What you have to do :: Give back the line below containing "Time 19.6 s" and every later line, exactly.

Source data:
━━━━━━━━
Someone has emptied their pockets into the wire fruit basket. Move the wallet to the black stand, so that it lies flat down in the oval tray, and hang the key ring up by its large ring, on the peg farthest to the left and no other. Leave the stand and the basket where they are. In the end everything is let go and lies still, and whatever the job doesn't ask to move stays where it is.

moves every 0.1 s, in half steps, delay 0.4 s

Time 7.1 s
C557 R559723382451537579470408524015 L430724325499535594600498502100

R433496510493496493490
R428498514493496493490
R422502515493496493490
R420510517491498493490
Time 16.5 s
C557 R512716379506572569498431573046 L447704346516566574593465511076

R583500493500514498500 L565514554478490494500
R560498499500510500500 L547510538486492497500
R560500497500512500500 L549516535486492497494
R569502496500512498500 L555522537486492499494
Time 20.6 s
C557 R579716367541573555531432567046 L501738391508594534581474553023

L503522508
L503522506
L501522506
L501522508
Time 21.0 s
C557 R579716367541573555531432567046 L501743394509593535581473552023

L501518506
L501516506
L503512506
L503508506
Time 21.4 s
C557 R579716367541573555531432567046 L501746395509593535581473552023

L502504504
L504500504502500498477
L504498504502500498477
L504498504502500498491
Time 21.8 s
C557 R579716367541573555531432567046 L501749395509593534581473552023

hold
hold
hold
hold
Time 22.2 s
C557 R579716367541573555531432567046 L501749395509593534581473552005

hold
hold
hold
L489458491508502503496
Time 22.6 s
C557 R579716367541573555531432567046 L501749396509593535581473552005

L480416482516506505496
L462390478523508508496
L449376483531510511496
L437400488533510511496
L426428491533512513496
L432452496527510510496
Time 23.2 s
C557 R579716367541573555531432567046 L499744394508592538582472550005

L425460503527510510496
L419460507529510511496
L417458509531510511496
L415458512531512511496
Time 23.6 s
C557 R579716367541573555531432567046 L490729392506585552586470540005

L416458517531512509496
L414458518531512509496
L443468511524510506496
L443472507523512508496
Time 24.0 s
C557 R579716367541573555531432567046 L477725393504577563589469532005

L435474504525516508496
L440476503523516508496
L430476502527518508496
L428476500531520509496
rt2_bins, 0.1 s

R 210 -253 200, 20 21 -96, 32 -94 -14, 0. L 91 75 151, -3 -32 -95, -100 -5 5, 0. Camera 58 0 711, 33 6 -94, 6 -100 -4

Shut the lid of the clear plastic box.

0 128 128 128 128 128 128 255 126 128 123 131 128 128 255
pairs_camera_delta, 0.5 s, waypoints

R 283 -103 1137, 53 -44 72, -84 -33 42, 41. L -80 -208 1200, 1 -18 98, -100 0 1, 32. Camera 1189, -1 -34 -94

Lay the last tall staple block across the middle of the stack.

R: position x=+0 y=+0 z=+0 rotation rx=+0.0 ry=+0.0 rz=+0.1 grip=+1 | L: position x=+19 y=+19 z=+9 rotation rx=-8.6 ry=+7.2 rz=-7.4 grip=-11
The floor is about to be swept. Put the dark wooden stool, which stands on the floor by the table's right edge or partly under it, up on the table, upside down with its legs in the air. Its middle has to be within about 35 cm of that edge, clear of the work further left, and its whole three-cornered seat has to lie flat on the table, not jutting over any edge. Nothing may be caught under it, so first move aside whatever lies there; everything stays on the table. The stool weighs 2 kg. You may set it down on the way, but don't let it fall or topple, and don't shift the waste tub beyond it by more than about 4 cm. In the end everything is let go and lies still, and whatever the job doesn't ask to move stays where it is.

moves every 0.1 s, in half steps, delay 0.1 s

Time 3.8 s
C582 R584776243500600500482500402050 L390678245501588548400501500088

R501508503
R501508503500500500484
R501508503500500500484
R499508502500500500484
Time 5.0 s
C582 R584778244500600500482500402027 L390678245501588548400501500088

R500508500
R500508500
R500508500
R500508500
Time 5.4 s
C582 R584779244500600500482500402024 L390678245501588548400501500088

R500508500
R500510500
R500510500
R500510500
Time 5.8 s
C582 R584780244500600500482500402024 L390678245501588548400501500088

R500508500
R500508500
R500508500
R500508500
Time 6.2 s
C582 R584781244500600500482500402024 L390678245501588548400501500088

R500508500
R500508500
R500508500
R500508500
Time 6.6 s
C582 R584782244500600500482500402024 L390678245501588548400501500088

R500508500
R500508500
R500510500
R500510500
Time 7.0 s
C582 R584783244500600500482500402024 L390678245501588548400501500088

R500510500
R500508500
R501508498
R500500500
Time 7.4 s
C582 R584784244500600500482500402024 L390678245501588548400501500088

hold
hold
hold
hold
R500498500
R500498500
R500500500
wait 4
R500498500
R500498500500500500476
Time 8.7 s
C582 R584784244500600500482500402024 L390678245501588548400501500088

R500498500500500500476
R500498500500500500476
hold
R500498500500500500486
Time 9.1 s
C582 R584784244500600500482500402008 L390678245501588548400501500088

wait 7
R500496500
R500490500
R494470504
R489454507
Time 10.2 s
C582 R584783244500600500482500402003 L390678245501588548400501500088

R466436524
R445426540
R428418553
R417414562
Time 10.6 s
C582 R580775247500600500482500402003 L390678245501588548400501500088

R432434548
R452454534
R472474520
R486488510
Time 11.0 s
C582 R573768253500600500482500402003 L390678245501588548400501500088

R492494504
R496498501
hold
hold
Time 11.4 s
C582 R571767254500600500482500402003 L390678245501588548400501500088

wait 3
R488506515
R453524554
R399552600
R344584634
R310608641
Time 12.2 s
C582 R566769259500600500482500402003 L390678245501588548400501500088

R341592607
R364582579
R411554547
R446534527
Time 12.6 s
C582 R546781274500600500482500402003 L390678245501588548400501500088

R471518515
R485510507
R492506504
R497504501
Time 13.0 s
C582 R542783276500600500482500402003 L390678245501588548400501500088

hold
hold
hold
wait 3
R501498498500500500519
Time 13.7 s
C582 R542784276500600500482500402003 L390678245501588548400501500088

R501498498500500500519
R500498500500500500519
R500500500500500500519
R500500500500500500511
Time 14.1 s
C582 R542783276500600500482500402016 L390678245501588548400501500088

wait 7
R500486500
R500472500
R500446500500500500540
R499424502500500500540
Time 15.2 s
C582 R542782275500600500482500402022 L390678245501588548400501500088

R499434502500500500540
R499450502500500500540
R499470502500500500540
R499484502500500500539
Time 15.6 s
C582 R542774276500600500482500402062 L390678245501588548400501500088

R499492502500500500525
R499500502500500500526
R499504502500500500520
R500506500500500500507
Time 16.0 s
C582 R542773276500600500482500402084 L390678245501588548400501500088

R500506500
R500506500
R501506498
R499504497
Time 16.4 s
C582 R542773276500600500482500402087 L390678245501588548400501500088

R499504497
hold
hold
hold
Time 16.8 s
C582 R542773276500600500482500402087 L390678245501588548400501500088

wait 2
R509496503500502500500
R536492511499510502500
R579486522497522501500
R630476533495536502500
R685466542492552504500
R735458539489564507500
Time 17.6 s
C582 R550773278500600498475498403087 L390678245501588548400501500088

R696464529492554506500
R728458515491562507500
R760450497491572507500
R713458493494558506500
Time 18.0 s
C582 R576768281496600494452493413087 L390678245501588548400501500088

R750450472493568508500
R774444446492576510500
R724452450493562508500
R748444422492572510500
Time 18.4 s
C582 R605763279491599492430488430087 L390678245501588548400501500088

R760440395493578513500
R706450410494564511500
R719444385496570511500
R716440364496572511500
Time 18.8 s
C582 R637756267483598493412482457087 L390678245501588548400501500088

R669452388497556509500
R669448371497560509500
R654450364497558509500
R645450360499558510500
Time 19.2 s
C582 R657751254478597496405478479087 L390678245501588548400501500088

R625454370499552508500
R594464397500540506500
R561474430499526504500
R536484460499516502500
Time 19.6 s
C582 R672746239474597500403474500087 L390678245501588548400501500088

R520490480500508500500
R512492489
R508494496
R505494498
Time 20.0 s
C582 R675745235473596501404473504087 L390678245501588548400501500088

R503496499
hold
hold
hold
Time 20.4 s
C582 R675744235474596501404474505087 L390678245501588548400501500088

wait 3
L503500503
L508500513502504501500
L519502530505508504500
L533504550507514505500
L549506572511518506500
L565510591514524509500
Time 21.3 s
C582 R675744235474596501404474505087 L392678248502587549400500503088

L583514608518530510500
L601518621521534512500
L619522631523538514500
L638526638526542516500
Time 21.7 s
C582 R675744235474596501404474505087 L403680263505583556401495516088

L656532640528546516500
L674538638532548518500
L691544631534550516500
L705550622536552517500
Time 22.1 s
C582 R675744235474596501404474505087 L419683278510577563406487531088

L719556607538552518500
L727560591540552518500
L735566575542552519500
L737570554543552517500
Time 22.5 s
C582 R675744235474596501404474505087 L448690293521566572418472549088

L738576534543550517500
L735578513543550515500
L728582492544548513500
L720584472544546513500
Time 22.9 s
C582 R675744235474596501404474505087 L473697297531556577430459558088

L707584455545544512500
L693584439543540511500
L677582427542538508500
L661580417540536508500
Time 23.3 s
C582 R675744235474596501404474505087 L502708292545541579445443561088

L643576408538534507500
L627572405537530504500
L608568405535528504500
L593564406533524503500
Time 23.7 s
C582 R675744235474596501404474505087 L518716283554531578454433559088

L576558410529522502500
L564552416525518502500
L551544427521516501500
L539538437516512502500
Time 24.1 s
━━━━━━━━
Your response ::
Time 19.6 s
C582 R672746239474597500403474500087 L390678245501588548400501500088

R520490480500508500500
R512492489
R508494496
R505494498
Time 20.0 s
C582 R675745235473596501404473504087 L390678245501588548400501500088

R503496499
hold
hold
hold
Time 20.4 s
C582 R675744235474596501404474505087 L390678245501588548400501500088

wait 3
L503500503
L508500513502504501500
L519502530505508504500
L533504550507514505500
L549506572511518506500
L565510591514524509500
Time 21.3 s
C582 R675744235474596501404474505087 L392678248502587549400500503088

L583514608518530510500
L601518621521534512500
L619522631523538514500
L638526638526542516500
Time 21.7 s
C582 R675744235474596501404474505087 L403680263505583556401495516088

L656532640528546516500
L674538638532548518500
L691544631534550516500
L705550622536552517500
Time 22.1 s
C582 R675744235474596501404474505087 L419683278510577563406487531088

L719556607538552518500
L727560591540552518500
L735566575542552519500
L737570554543552517500
Time 22.5 s
C582 R675744235474596501404474505087 L448690293521566572418472549088

L738576534543550517500
L735578513543550515500
L728582492544548513500
L720584472544546513500
Time 22.9 s
C582 R675744235474596501404474505087 L473697297531556577430459558088

L707584455545544512500
L693584439543540511500
L677582427542538508500
L661580417540536508500
Time 23.3 s
C582 R675744235474596501404474505087 L502708292545541579445443561088

L643576408538534507500
L627572405537530504500
L608568405535528504500
L593564406533524503500
Time 23.7 s
C582 R675744235474596501404474505087 L518716283554531578454433559088

L576558410529522502500
L564552416525518502500
L551544427521516501500
L539538437516512502500
Time 24.1 s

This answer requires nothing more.